All Threads (Global)
  Total 'filewrite': 1.0 (4.82%)
  Total 'live': 20.7678601742 (100.0%)
  Total 'sleep': 0.2 (0.96%)
  Total 'stopped': 19.4621602974 (93.71%)
  Total 'cpu': 0.105699876752 (0.51%)

Now the information at the top has changed slightly. We now report that the Island had a total of 3 threads, and that 2 events were used, which is correct.

The timeline is slightly more complicated now, since we see that several threads are inter-mingled. However, we see that the MainThread? first calls settimer twice, and then goes to sleep.

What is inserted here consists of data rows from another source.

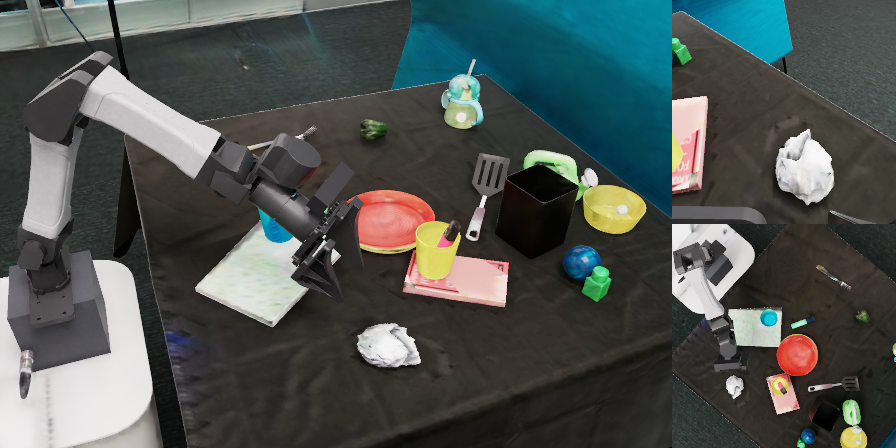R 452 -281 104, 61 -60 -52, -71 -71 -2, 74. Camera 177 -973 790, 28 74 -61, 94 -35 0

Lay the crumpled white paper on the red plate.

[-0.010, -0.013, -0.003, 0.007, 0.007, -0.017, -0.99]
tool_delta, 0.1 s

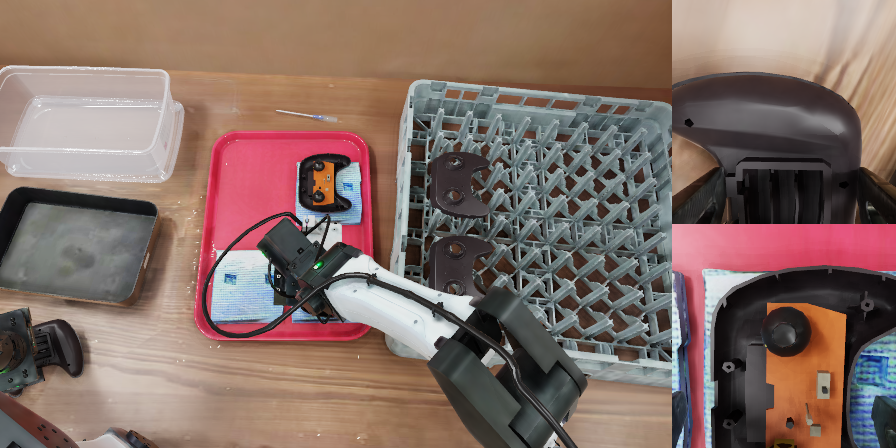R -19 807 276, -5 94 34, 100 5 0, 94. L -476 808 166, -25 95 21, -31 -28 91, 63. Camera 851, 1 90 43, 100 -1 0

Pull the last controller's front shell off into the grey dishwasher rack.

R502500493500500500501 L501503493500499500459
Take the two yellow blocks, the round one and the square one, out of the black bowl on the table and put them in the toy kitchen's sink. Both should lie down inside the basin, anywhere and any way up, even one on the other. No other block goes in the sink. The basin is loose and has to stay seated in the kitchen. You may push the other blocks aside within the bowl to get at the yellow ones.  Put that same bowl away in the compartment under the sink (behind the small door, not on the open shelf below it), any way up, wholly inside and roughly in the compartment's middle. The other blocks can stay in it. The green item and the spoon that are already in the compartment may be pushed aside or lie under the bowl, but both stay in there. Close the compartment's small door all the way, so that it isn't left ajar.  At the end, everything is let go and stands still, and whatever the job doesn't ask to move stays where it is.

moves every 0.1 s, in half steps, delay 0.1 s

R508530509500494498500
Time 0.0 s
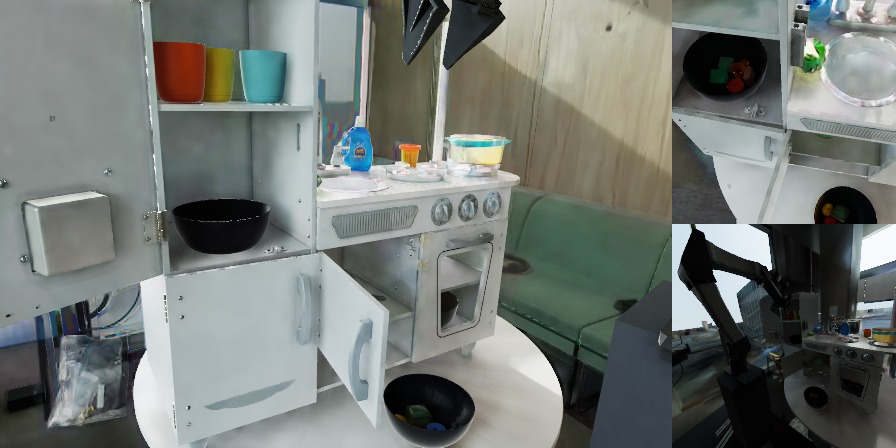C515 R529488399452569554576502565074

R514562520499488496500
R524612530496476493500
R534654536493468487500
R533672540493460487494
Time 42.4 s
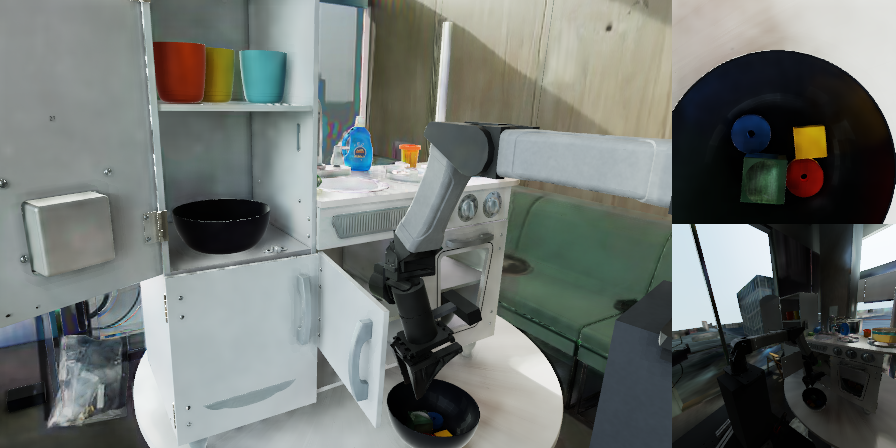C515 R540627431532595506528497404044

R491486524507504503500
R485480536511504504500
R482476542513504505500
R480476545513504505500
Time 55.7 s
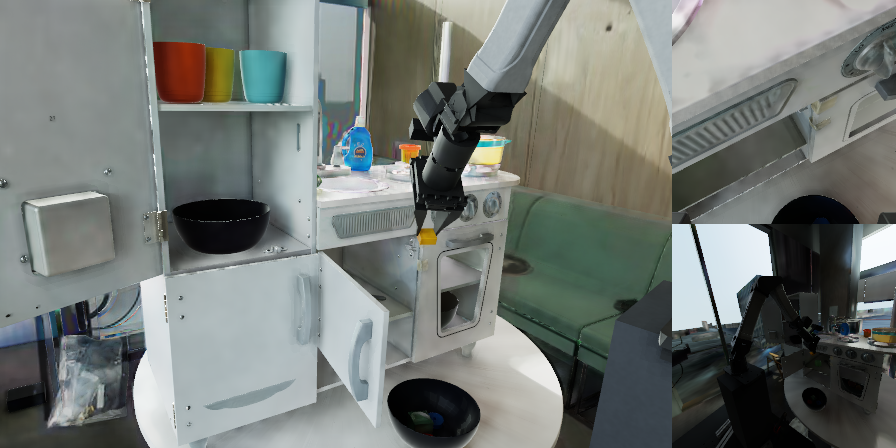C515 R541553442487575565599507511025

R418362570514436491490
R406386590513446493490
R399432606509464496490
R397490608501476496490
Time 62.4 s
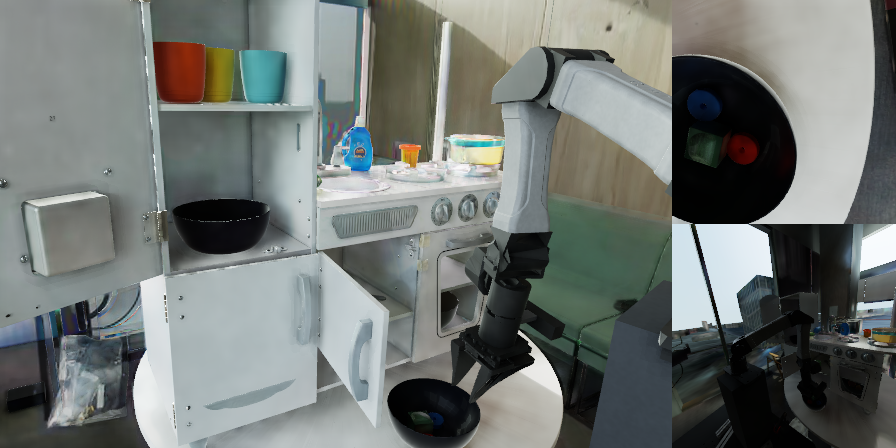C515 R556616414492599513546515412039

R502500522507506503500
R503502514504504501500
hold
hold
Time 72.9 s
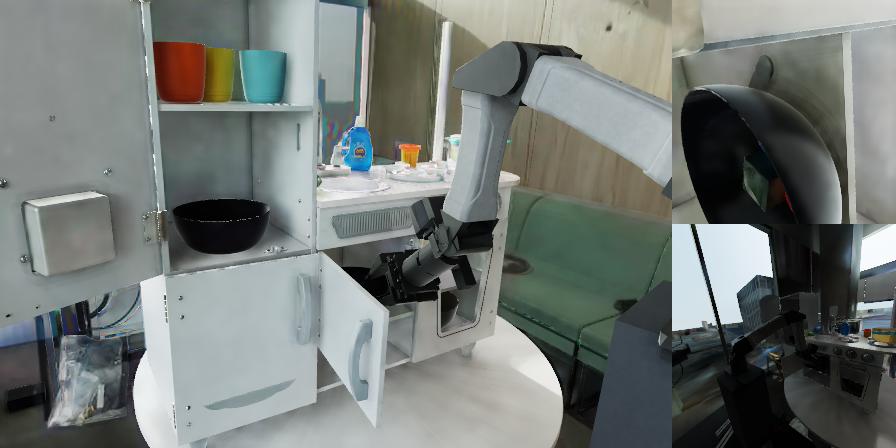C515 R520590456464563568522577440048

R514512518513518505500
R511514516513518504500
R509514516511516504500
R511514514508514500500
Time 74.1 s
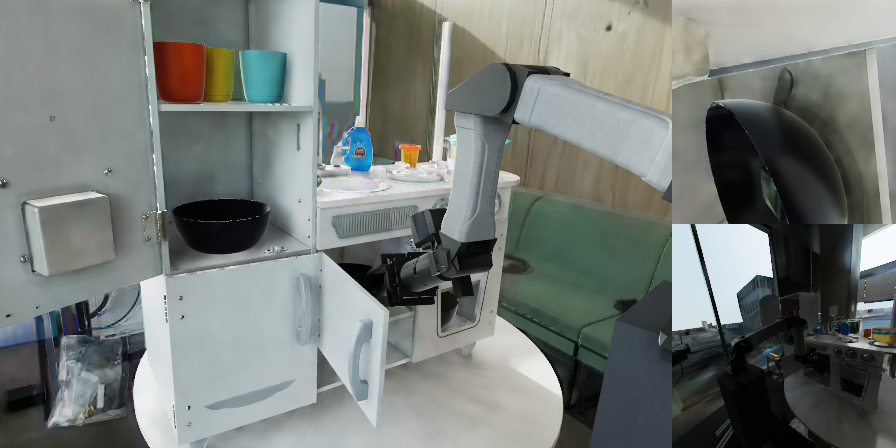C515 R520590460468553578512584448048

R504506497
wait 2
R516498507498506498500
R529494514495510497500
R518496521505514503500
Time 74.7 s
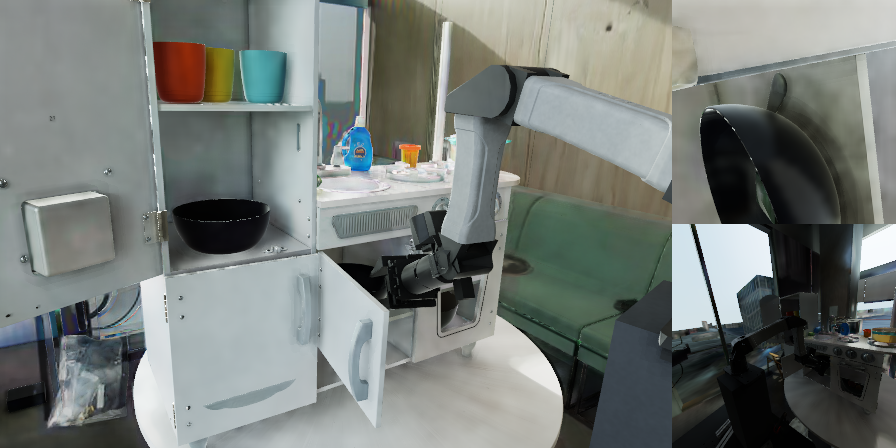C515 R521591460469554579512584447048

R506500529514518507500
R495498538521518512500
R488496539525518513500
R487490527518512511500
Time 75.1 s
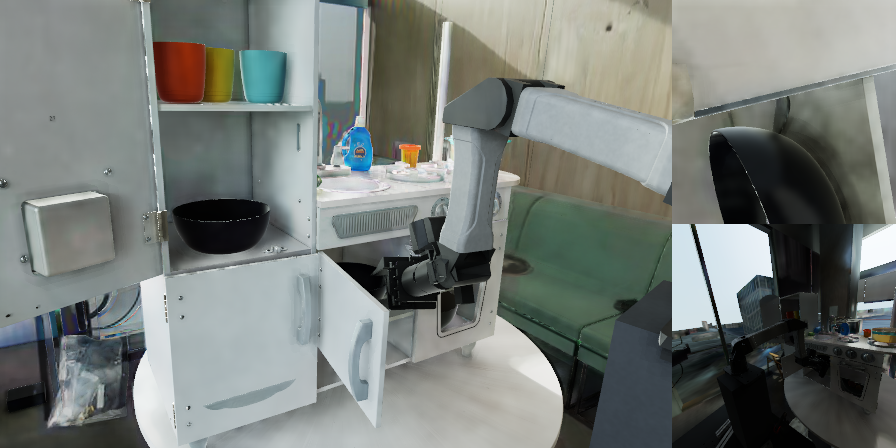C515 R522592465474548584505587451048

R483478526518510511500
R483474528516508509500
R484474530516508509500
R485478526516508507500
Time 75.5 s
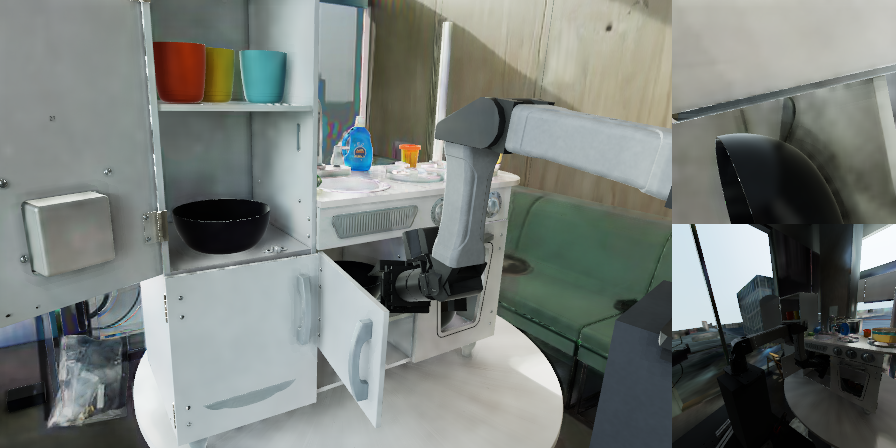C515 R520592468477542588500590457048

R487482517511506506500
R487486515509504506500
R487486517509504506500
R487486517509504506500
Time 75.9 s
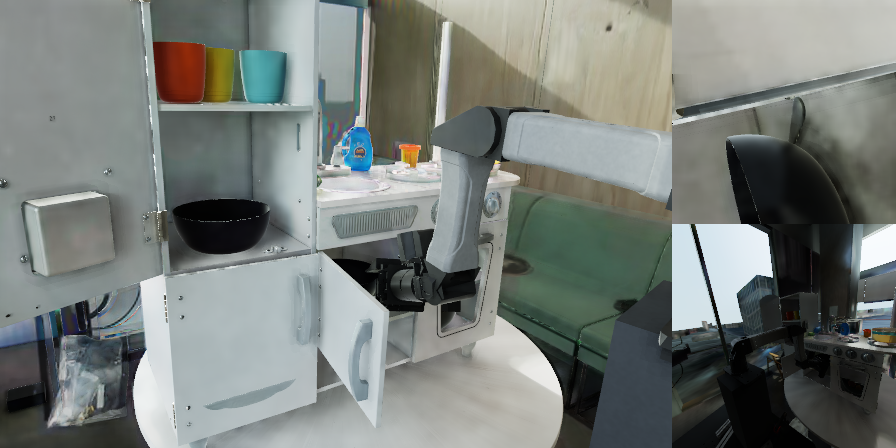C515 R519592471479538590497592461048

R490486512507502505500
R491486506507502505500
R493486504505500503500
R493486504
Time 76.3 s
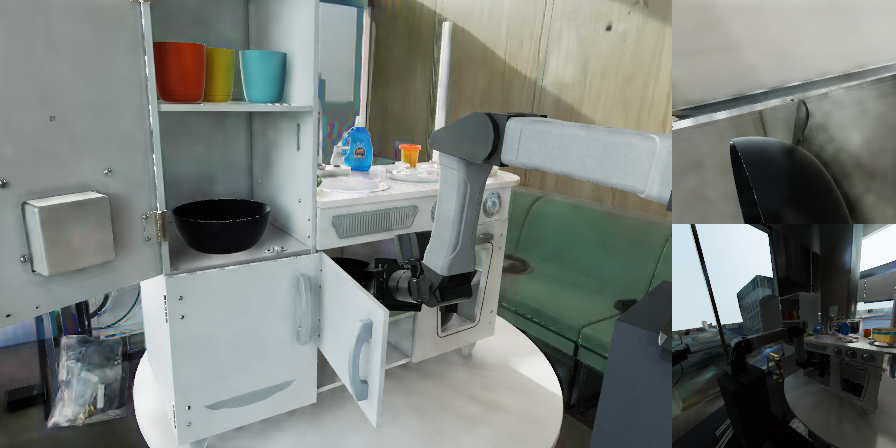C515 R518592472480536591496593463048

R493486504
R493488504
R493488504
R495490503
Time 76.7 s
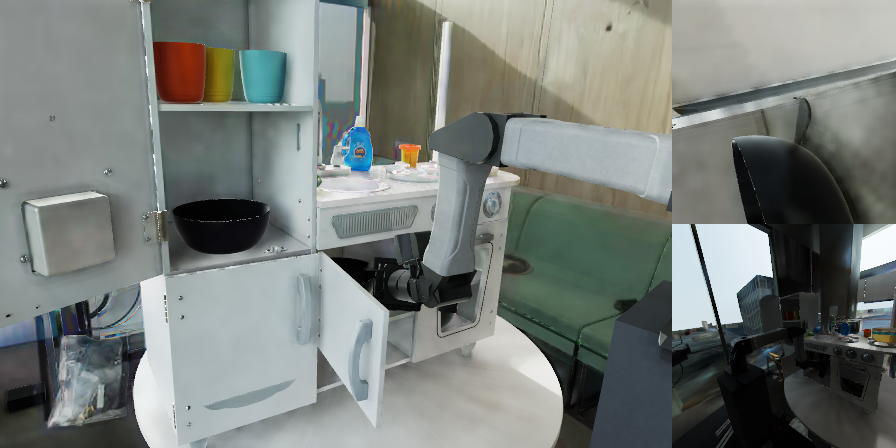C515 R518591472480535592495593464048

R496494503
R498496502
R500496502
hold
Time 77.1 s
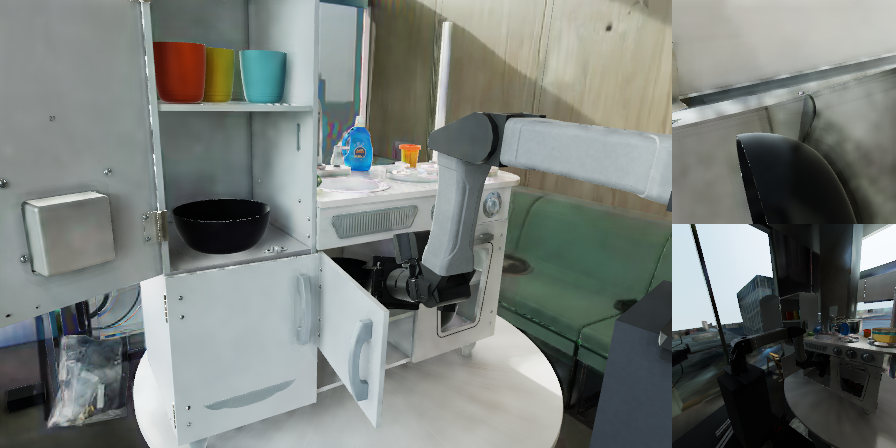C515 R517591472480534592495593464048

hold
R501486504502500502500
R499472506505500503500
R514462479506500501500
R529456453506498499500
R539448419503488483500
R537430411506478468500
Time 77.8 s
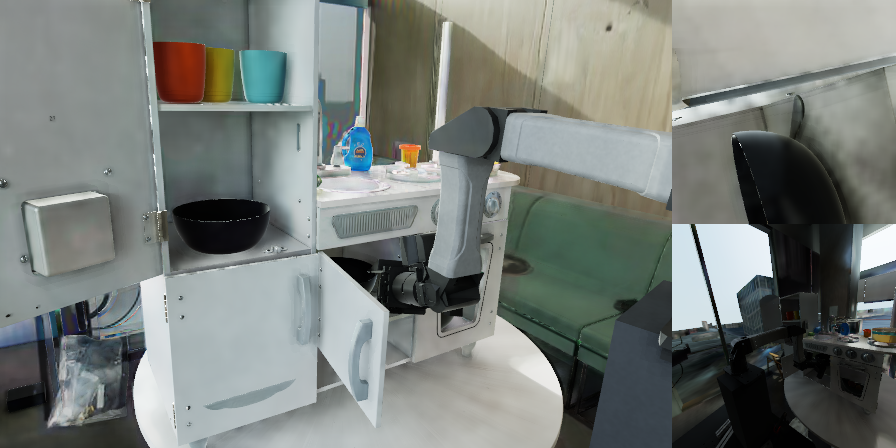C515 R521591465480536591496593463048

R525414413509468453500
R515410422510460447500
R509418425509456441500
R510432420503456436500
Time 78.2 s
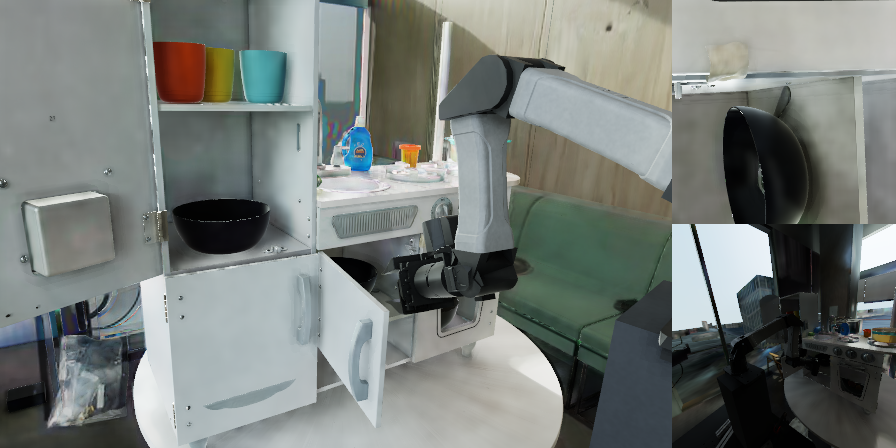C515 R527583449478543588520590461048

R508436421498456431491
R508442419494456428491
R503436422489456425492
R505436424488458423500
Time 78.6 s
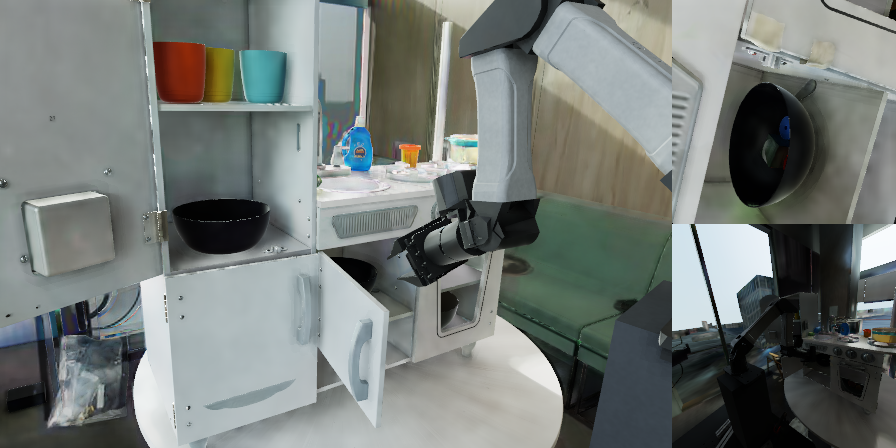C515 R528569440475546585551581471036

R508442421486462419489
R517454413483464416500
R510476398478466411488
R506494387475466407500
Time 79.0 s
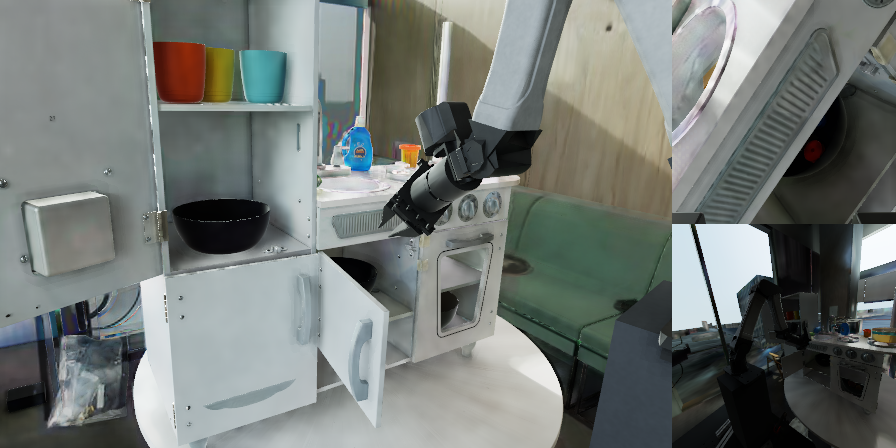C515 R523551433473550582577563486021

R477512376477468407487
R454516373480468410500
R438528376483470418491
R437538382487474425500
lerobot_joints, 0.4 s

At that point, repy is stopped for 0.29 seconds. Following that, the two other threads are created, and the MainThread? wakes up from its sleep and exits. Thread "_EVENT:Thread:2" opens a file and beings to write, when repy is stopped suddenly for 10 seconds, due to thread "_EVENT:Thread" which is just wasting CPU. Afterward, the two threads finish up and exit.

Now we can look at the thread time usage information, which is broken down for each thread, and then given globally. The MainThread? is very simple to analyze. All that thread did was call settimer twice, sleep and then exit. So as expected, we see that 0.2 seconds were spent sleeping, and essentially the remaining portion of the thread's life was stopped. This seems accurate since the thread was stopped during the sleep, which extended the amount of time in the API call.

Then we have the _EVENT:Thread:2 thread which was writing to disk. From before, we expected this file.write call to take 1 second, but were we were stopped for 10 seconds during the API call. However, the time usage information accurately reflects that 1 second was spent in "filewrite" and that the remaining 90% of the thread's life was spent in a stopped state.

The _EVENT:Thread:3 thread spent its time just wasting CPU. Accordingly, the amount of CPU it was able to use is that of our CPU restriction (1%). The remaining time, it was stopped to compensate for overuse.

The last entry is the Global sum, and it just sum's up the information to provide a higher level overview. What is clear, is that at 93% of the time being "stopped", this program would greatly benefit from having more CPU allocated to it.